Kurt Cobain se matou. Isso não é romântico. Não é um momento fundamental da história do rock'n'roll. Não é charmoso, não é legal, não é engraçado e não vai mudar a vida de uma geração. É, pura e simplesmente, uma merda.
Você pode ser realista e dizer que era carta marcada. Que se não fosse por uma bala agora, ia ser por heroína amanhã. Ou até que Cobain ia se autodestruir com mais sutileza: tornando-se cada vez menos criativo e menos relevante. É comum, no rock e na vida.

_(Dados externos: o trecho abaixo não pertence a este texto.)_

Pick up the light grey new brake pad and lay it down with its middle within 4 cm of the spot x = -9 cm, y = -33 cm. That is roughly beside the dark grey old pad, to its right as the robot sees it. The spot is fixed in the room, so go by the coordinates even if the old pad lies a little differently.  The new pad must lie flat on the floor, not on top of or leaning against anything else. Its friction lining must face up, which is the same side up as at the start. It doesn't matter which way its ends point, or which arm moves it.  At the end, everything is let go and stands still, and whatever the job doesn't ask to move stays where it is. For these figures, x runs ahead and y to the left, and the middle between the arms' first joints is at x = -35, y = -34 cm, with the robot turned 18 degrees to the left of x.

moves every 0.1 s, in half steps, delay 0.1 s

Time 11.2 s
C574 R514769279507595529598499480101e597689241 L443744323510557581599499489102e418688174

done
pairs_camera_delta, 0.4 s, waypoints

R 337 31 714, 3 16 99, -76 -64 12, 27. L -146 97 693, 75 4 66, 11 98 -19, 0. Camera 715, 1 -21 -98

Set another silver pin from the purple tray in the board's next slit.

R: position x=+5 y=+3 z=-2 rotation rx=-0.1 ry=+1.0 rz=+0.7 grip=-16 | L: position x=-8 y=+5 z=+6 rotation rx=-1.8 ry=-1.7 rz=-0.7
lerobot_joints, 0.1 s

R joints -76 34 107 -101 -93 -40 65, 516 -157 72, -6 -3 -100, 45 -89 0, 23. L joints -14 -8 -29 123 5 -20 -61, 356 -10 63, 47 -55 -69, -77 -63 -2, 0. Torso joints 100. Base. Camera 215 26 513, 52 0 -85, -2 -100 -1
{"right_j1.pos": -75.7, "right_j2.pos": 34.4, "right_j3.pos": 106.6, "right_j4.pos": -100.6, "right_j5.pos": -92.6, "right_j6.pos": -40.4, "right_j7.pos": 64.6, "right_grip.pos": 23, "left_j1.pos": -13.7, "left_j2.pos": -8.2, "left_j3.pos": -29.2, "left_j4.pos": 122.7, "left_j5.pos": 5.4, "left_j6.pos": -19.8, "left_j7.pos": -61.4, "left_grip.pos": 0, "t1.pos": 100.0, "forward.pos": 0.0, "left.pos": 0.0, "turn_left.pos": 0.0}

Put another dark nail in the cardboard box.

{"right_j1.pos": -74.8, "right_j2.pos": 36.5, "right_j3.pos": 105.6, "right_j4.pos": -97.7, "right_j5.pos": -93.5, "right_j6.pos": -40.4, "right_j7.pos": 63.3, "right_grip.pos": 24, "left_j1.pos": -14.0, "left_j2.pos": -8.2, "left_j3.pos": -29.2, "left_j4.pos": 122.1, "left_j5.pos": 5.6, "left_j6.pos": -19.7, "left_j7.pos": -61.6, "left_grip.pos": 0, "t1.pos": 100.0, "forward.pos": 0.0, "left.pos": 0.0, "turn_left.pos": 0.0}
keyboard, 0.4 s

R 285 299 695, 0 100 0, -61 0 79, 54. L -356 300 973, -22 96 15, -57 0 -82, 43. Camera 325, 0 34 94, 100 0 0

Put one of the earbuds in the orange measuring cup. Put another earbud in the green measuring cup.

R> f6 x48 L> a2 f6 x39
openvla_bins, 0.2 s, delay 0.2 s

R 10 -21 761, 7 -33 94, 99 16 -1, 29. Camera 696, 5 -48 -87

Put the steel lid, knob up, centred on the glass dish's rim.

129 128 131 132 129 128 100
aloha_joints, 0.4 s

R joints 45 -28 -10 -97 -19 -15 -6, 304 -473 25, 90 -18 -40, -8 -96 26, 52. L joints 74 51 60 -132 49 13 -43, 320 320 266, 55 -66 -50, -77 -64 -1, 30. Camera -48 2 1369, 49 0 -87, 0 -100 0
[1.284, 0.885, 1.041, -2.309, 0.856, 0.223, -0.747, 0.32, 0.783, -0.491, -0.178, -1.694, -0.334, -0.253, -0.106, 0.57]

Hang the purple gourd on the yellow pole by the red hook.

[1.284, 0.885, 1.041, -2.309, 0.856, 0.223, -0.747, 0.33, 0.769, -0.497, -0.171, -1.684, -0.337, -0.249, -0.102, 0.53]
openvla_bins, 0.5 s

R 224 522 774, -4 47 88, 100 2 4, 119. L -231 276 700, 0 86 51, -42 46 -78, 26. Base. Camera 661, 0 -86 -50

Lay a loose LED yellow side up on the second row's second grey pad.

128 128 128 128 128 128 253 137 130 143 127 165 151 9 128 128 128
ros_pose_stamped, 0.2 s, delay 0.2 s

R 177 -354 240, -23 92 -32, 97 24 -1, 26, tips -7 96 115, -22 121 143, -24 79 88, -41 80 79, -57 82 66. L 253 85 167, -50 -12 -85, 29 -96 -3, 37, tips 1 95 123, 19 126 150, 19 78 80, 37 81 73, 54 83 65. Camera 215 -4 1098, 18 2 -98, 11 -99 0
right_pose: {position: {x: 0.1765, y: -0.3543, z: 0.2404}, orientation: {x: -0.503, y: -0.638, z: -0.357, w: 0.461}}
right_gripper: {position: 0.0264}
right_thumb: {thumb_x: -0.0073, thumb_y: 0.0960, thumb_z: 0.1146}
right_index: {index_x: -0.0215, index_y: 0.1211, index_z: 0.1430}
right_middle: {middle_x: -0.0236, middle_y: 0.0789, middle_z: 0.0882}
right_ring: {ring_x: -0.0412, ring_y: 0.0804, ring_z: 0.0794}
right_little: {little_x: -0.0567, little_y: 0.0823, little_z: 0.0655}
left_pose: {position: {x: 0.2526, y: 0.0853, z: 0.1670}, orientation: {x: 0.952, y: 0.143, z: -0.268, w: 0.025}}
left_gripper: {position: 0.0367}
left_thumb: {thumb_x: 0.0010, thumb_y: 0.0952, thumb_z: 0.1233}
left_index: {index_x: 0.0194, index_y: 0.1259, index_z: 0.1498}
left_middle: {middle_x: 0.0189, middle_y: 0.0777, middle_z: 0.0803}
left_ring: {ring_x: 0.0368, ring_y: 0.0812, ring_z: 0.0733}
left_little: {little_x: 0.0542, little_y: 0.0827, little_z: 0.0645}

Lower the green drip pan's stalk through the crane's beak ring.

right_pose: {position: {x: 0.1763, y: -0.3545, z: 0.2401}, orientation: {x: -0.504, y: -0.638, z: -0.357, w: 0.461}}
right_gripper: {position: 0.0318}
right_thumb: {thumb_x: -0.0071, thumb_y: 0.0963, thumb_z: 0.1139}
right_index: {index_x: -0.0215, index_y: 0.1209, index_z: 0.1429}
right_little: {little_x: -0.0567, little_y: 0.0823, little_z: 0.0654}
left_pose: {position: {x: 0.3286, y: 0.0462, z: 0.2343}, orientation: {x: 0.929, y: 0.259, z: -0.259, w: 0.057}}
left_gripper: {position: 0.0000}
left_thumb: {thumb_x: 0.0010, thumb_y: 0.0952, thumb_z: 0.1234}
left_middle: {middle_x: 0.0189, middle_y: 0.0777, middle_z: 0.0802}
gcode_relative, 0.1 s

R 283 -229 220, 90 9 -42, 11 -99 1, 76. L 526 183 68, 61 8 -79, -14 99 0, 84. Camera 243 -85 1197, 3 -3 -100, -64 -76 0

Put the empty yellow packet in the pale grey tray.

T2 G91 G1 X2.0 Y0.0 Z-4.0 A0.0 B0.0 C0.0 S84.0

Seria uma conclusão bem lógica se você tivesse entrevistado Kurt durante o Hollywood Rock de 91. Ele era magro e mirrado. Parecia sujo, parecia triste, e seus olhos estavam mortos. Uma vez ou outra durante os quarenta minutos que conversamos, parecia que tinha alguém vivo ali. Mas a impressão passava rápido.
Só que realismo não é "rocker". Rock é justamente sobre a possibilidade de mudar tudo. Mudar a si mesmo e mudar o mundo –viver perigosamente, no melhor sentido do termo. Quem morre perde tudo o que era e tudo o que viria a ser. Quem se mata faz isso de propósito.
E ninguém diga que Cobain não sabia o que estava fazendo quando deu um tiro na cabeça. O safado sabia exatamente no que ia dar sua atitude, chapado de heroína ou não. Ele estava "deixando a vida para entrar na história". Duvido que num microssegundo ele não tenha pensado, "agora vai ser Hendrix, Lennon, Morrison, eu e outros menos cotados".
Suicídio é sempre um momento de supremo egoísmo. Dessa vez foi, também, um ato de traição.
Porque é bem possível que Kurt Cobain já tivesse rendido tudo que tinha para render, mas isso não vem muito ao caso. Nem vem muito ao caso se o Nirvana era uma grande banda ou não, se foi por causa deles que que o rock alternativo explodiu ou não, se Cobain era realmente um cara telentoso ou só mais um moleque caipira com uma guitarra. Enfim, nem vem muito ao caso pensar na filha que nunca vai conhecer o pai, na família, nos companheiros de banda e tudo.
Fico só pensando nos garotos em que Kurt não pensou quando se matou. Nos milhares de garotos pelo mundo inteiro que pegaram na guitarra e caíram na estrada e na vida por causa de "Smells Like Teen Spirit". Nos garotos que nunca mais vão ouvir um disco novo do Nirvana.